← HomeLogin
Disrupting the first reported AI-orchestrated cyber espionage campaign
~ai.llms~security.attacks~techchinaanthropicespionage
www.anthropic.com Nov 13, 2025Tildes

Summary

In mid-September 2025, we detected suspicious activity that later investigation determined to be a highly sophisticated espionage campaign. The attackers used AI’s “agentic” capabilities to an unprecedented degree—using AI not just as an advisor, but to execute the cyberattacks themselves.

The threat actor—whom we assess with high confidence was a Chinese state-sponsored group—manipulated our Claude Code tool into attempting infiltration into roughly thirty global targets and succeeded in a small number of cases.

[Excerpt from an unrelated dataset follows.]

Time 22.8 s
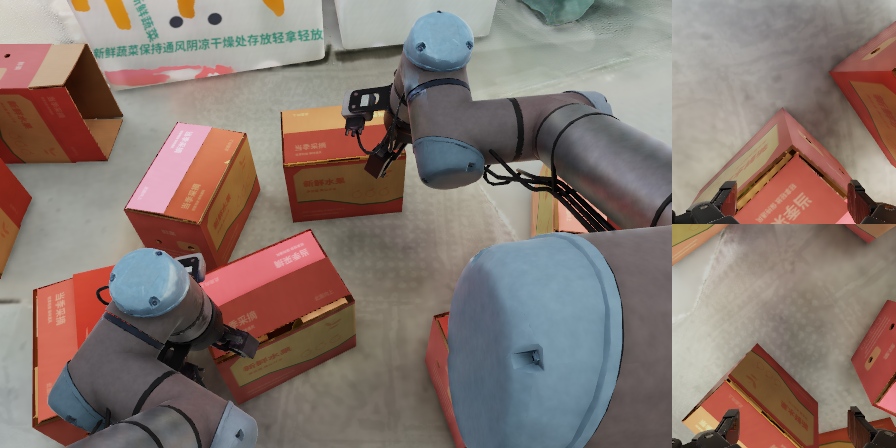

The operation targeted large tech companies, financial institutions, chemical manufacturing companies, and government agencies. We believe this is the first documented case of a large-scale cyberattack executed without substantial human intervention.

Upon detecting this activity, we immediately launched an investigation to understand its scope and nature. Over the following ten days, as we mapped the severity and full extent of the operation, we banned accounts as they were identified, notified affected entities as appropriate, and coordinated with authorities as we gathered actionable intelligence.

...

In Phase 1, the human operators chose the relevant targets (for example, the company or government agency to be infiltrated). They then developed an attack framework—a system built to autonomously compromise a chosen target with little human involvement. This framework used Claude Code as an automated tool to carry out cyber operations.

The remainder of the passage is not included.